1310 Little Baltimore Rd., Hockessin

(302) 239-9847

The creamery sends its milk to a dairy that combines it with sugar and emulsifiers to make a vanilla or chocolate ice cream base, he explained. Creamery employees then mix the base with add-ons like chocolate chips or raspberry sorbet in two ice cream machines and freeze the finished product in four-gallon batches.

Ice cream making came easily for Mitchell. The challenge was opening the doors of his family business to outside employees, including 30 strong-armed teenagers who dip ice cream all summer.

“It had always been my father and I working together,” he said.

But the business is still a family affair. Mitchell’s father, Joe, milks the cows twice a day and grows chrysanthemums to sell each fall; Mitchell’s wife, Janet, manages the ice cream stand; and Mitchell’s sister, Debbie, raises sheep on the farm, weaving the wool into artwork.

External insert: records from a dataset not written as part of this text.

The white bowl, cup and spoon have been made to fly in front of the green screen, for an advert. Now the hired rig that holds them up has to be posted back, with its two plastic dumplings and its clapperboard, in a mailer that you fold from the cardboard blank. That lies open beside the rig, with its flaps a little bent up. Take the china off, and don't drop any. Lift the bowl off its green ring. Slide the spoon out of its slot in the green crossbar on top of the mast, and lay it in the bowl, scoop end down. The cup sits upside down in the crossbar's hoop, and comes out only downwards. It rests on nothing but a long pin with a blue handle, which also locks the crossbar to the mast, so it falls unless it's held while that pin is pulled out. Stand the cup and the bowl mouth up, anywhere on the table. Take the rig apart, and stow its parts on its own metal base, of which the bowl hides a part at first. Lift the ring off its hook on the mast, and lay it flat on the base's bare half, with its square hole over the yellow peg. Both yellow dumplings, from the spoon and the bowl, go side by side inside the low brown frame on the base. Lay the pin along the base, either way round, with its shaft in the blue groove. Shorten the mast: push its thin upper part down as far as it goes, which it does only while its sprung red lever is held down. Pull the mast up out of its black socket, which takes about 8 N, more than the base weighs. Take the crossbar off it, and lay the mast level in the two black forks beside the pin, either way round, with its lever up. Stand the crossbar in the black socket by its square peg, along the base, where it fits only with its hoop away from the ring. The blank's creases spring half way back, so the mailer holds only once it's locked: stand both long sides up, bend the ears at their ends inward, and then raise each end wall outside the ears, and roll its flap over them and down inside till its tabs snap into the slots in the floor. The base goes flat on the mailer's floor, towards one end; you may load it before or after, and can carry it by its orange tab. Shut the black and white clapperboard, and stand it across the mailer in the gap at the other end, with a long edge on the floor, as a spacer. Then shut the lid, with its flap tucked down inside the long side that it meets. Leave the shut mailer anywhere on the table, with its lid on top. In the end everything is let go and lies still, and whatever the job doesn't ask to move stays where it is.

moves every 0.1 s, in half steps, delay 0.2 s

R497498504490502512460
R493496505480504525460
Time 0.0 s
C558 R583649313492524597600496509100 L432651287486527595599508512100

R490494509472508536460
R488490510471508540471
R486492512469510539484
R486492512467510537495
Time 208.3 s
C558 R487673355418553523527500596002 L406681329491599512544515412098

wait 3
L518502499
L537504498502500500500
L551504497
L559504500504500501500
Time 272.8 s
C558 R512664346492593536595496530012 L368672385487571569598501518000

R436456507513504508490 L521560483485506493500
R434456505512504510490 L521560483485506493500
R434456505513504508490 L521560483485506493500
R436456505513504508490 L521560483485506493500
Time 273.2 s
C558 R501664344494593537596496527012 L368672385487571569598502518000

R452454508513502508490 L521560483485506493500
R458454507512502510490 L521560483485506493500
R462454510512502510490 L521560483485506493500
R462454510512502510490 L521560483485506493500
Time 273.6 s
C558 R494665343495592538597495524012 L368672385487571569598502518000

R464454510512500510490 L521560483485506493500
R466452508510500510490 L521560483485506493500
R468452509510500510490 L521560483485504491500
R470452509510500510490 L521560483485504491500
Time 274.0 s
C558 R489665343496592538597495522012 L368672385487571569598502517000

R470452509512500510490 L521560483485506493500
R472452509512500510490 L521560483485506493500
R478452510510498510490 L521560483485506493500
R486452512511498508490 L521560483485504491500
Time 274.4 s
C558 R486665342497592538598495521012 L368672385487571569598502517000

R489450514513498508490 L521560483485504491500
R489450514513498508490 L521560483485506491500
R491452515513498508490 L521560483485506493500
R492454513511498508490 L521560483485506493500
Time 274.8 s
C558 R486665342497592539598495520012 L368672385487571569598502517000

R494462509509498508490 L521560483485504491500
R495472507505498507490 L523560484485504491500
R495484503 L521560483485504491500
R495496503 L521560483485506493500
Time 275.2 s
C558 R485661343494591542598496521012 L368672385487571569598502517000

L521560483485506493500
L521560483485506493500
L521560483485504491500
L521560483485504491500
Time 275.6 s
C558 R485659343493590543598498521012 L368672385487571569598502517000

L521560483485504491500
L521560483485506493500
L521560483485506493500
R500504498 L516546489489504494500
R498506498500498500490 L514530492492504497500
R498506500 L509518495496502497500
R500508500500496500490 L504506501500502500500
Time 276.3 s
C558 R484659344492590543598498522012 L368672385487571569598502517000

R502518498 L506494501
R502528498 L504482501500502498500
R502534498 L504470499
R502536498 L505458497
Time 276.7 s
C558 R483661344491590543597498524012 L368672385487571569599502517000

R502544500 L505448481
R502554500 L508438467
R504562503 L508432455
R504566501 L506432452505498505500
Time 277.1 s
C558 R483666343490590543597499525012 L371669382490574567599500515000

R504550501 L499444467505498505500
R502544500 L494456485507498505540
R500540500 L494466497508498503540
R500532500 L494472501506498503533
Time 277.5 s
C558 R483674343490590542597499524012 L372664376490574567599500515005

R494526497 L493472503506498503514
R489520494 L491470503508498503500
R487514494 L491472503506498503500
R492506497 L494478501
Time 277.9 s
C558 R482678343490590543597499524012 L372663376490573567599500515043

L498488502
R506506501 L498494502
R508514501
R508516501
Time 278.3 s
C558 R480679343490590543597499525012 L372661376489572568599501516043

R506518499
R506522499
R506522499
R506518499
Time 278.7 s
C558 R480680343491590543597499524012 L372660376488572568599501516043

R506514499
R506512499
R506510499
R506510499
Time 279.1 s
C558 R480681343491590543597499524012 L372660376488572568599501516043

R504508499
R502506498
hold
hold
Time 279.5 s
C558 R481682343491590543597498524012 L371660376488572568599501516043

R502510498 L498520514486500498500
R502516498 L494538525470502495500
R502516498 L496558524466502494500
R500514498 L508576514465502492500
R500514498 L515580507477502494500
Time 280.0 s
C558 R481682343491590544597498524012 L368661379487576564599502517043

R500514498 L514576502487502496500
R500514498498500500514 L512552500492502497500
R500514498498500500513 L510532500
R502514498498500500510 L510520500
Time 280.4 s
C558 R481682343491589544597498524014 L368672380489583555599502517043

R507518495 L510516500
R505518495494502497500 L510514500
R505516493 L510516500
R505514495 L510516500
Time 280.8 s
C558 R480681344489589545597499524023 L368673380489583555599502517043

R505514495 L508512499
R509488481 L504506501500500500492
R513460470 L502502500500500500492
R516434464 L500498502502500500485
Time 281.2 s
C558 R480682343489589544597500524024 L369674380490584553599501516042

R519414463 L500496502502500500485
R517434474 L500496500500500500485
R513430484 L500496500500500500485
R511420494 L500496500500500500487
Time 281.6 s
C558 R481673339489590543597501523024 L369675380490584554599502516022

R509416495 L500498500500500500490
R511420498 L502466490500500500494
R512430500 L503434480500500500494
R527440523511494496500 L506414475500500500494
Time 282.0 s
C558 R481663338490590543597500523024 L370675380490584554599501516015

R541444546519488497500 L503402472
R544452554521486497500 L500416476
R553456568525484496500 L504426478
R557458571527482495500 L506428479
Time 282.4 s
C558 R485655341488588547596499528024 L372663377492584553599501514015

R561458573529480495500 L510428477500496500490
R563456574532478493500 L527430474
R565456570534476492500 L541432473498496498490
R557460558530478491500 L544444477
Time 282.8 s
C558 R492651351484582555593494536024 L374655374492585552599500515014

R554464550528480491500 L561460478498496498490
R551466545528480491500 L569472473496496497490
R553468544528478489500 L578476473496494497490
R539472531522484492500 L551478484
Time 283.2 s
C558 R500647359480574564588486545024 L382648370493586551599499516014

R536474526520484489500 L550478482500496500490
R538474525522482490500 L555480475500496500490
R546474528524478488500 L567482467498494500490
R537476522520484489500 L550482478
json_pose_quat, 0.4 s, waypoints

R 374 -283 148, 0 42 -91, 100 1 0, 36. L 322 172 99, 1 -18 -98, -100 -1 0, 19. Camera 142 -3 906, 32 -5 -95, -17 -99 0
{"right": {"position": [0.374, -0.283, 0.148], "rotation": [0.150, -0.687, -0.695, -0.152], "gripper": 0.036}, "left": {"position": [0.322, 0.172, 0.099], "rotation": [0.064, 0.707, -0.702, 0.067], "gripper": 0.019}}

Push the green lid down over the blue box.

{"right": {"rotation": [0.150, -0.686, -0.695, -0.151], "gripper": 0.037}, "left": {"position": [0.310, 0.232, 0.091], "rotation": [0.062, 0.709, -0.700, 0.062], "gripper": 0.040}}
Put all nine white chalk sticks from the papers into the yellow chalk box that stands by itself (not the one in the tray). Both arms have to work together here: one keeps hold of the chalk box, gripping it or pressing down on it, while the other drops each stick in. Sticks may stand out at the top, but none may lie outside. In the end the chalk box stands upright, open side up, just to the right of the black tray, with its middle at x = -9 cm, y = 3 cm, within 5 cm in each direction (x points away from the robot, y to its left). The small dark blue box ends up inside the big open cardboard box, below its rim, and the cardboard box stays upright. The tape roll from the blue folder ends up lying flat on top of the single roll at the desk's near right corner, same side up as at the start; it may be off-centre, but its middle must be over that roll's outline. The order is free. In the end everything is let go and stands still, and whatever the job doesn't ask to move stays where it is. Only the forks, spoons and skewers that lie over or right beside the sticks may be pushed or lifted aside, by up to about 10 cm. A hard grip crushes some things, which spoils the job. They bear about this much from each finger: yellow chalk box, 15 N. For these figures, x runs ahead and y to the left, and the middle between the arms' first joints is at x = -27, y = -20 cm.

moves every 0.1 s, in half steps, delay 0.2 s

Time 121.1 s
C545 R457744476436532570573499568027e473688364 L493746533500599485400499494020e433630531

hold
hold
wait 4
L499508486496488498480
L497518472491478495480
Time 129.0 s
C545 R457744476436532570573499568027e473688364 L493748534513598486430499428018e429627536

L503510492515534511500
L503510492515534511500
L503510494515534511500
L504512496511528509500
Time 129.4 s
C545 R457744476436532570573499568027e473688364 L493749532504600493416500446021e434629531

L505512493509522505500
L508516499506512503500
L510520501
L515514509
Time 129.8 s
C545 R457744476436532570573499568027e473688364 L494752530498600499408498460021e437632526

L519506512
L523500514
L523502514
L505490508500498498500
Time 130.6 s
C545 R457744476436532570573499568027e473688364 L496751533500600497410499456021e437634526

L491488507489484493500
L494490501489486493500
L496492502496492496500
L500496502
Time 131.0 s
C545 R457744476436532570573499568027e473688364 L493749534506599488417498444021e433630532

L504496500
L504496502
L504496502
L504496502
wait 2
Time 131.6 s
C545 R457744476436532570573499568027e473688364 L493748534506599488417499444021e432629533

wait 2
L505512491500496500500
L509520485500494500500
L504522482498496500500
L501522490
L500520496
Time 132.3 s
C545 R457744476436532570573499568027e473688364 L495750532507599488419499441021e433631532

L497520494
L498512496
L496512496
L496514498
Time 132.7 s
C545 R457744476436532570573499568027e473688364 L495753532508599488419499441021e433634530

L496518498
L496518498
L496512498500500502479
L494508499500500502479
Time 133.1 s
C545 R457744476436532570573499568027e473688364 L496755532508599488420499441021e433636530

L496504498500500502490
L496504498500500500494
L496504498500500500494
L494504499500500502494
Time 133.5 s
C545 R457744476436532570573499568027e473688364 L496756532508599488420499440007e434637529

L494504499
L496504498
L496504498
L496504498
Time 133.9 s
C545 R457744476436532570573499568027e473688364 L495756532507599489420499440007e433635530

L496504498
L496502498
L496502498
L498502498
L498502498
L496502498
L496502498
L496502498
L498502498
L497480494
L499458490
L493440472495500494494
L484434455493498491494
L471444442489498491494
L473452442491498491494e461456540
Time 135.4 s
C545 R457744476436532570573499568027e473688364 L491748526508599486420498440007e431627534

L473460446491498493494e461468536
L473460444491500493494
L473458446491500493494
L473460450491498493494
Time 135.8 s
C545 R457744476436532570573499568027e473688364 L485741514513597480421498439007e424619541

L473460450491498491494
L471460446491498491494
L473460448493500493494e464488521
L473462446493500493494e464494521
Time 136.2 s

But ice cream is still the heart of the business.

Woodside has expanded from its original 20 flavors to 35, Mitchell said. The company’s niche is its ability to produce specialty ice cream in small batches, he said, like the infamous mushroom ice cream dished up annually at Kennett Square’s Mushroom Festival and Canal Digger, a flavor he invented for the Bayard House Restaurant in Chesapeake City, Md.

“They wanted something that looked like it had been dredged out of the bottom of the canal, so it’s just full of all that gooey, soupy stuff,” he said, like caramel and butterscotch.

For many who line up each summer for a scoop or two, it’s the extra creaminess of the ice cream that’s the real draw, he said. And customers have the cows to thank for that.

Milk from Jersey cows has the highest butter fat content of any dairy cow he said, which leads to creamier ice cream. Customers also enjoy watching the pasture-fed cows, he said, who can often be seen munching on grass near the ice cream stand.

Mitchell enjoys watching the customers, who can often be seen munching on ice cream cones in the shadow of his family’s farm house.

“I just think it’s a fun business,” he said. “People are usually out here to enjoy themselves and they’re getting a treat.”